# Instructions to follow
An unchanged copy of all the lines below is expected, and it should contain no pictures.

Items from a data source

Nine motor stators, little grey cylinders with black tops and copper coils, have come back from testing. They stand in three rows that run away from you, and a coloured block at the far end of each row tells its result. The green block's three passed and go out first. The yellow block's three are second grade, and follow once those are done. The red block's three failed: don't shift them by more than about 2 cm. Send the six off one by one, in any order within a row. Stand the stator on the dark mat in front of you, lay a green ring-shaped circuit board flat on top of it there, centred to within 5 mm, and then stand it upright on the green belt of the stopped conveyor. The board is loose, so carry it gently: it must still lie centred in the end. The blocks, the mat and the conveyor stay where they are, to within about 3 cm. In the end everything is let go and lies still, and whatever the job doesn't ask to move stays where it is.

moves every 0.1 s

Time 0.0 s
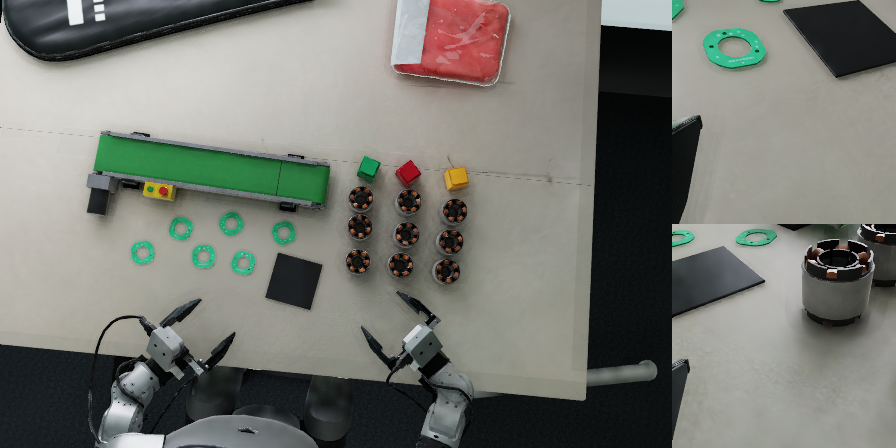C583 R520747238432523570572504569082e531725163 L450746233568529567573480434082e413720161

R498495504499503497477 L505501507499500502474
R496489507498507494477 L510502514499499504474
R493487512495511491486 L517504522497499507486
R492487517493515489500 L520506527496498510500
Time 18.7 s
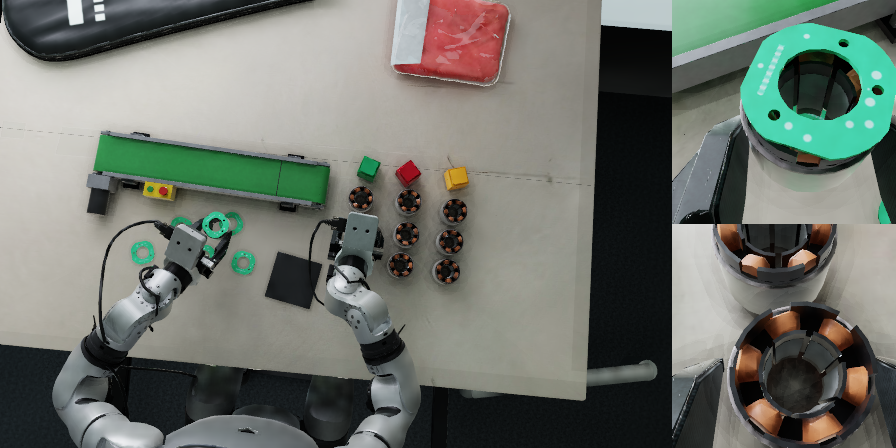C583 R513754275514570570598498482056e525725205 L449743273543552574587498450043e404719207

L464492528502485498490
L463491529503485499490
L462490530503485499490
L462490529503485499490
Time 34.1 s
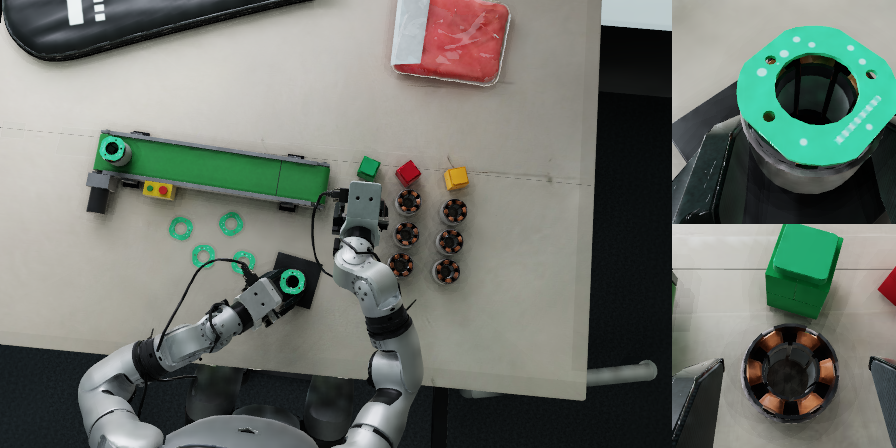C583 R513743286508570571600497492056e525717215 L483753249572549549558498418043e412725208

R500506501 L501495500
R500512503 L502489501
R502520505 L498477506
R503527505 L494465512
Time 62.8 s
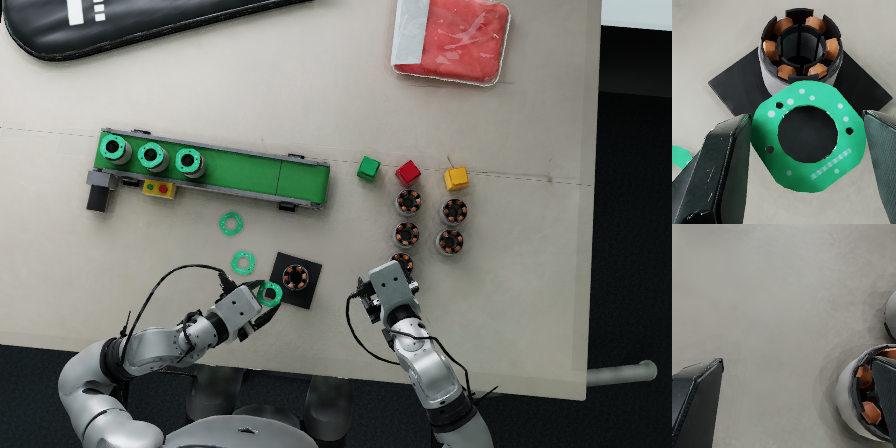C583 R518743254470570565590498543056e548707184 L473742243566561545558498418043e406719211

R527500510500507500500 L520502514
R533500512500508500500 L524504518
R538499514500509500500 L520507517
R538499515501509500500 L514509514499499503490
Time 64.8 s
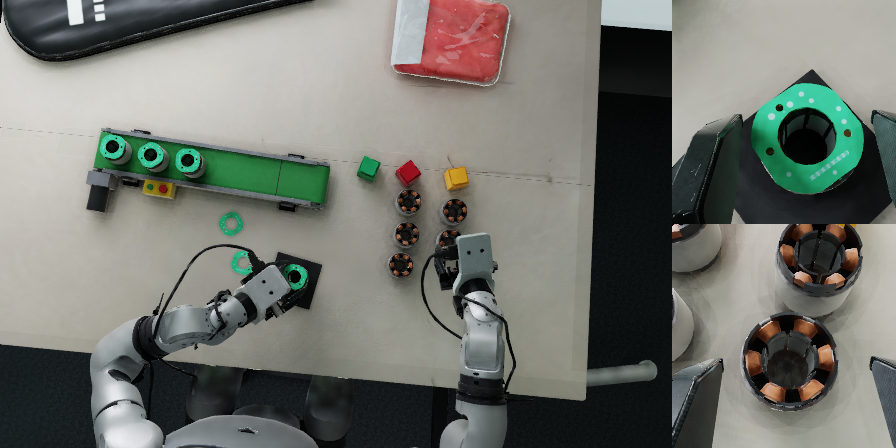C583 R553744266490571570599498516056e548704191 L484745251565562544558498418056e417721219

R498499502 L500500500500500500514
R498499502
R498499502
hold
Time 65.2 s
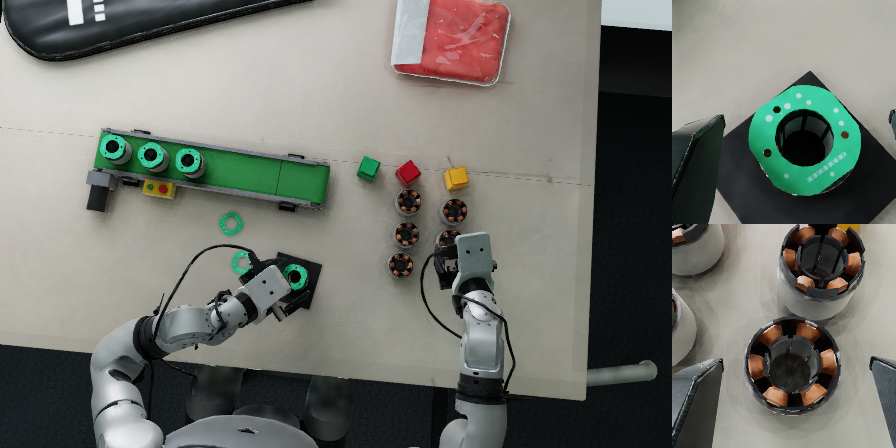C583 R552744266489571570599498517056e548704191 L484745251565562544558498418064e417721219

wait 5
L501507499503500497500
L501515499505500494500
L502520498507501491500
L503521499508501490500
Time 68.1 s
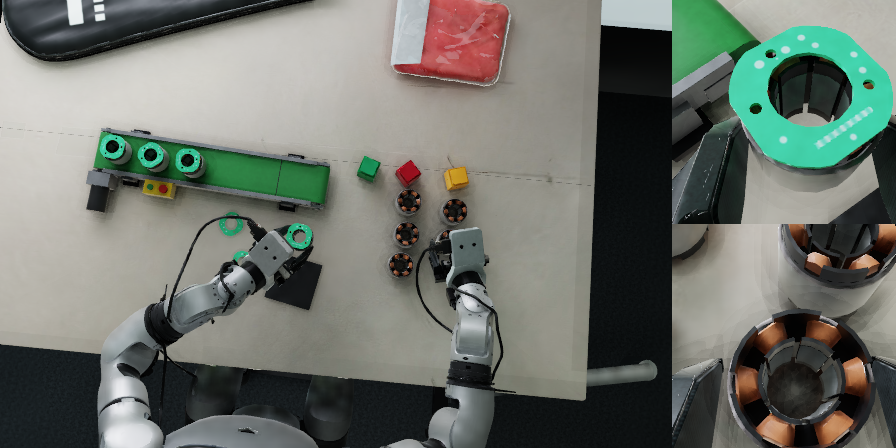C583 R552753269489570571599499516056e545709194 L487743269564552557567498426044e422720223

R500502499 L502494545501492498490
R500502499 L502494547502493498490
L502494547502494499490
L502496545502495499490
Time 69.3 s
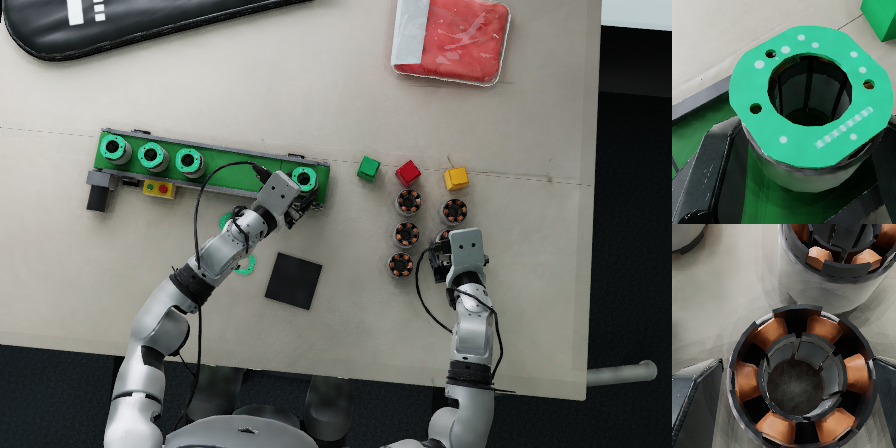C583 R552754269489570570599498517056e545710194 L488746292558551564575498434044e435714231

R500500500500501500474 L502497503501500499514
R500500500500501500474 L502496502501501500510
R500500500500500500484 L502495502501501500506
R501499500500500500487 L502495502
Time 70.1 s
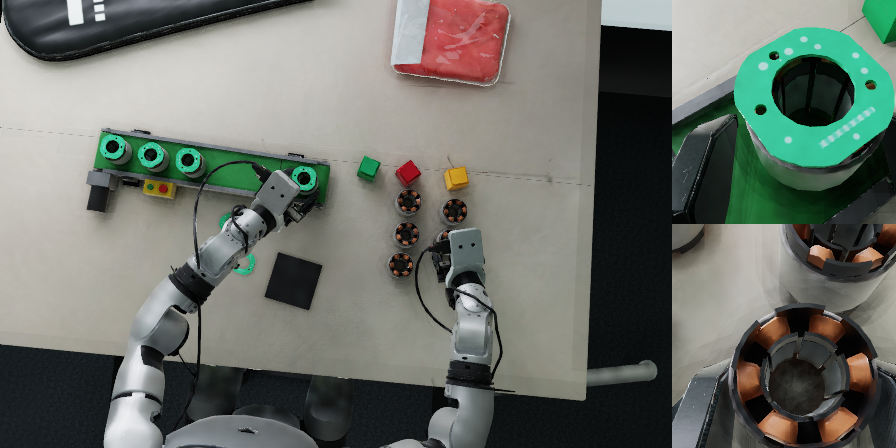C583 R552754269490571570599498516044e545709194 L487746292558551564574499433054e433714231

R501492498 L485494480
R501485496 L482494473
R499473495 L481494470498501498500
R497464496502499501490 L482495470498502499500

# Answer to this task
Nine motor stators, little grey cylinders with black tops and copper coils, have come back from testing. They stand in three rows that run away from you, and a coloured block at the far end of each row tells its result. The green block's three passed and go out first. The yellow block's three are second grade, and follow once those are done. The red block's three failed: don't shift them by more than about 2 cm. Send the six off one by one, in any order within a row. Stand the stator on the dark mat in front of you, lay a green ring-shaped circuit board flat on top of it there, centred to within 5 mm, and then stand it upright on the green belt of the stopped conveyor. The board is loose, so carry it gently: it must still lie centred in the end. The blocks, the mat and the conveyor stay where they are, to within about 3 cm. In the end everything is let go and lies still, and whatever the job doesn't ask to move stays where it is.

moves every 0.1 s

Time 0.0 s
C583 R520747238432523570572504569082e531725163 L450746233568529567573480434082e413720161

R498495504499503497477 L505501507499500502474
R496489507498507494477 L510502514499499504474
R493487512495511491486 L517504522497499507486
R492487517493515489500 L520506527496498510500
Time 18.7 s
C583 R513754275514570570598498482056e525725205 L449743273543552574587498450043e404719207

L464492528502485498490
L463491529503485499490
L462490530503485499490
L462490529503485499490
Time 34.1 s
C583 R513743286508570571600497492056e525717215 L483753249572549549558498418043e412725208

R500506501 L501495500
R500512503 L502489501
R502520505 L498477506
R503527505 L494465512
Time 62.8 s
C583 R518743254470570565590498543056e548707184 L473742243566561545558498418043e406719211

R527500510500507500500 L520502514
R533500512500508500500 L524504518
R538499514500509500500 L520507517
R538499515501509500500 L514509514499499503490
Time 64.8 s
C583 R553744266490571570599498516056e548704191 L484745251565562544558498418056e417721219

R498499502 L500500500500500500514
R498499502
R498499502
hold
Time 65.2 s
C583 R552744266489571570599498517056e548704191 L484745251565562544558498418064e417721219

wait 5
L501507499503500497500
L501515499505500494500
L502520498507501491500
L503521499508501490500
Time 68.1 s
C583 R552753269489570571599499516056e545709194 L487743269564552557567498426044e422720223

R500502499 L502494545501492498490
R500502499 L502494547502493498490
L502494547502494499490
L502496545502495499490
Time 69.3 s
C583 R552754269489570570599498517056e545710194 L488746292558551564575498434044e435714231

R500500500500501500474 L502497503501500499514
R500500500500501500474 L502496502501501500510
R500500500500500500484 L502495502501501500506
R501499500500500500487 L502495502
Time 70.1 s
C583 R552754269490571570599498516044e545709194 L487746292558551564574499433054e433714231

R501492498 L485494480
R501485496 L482494473
R499473495 L481494470498501498500
R497464496502499501490 L482495470498502499500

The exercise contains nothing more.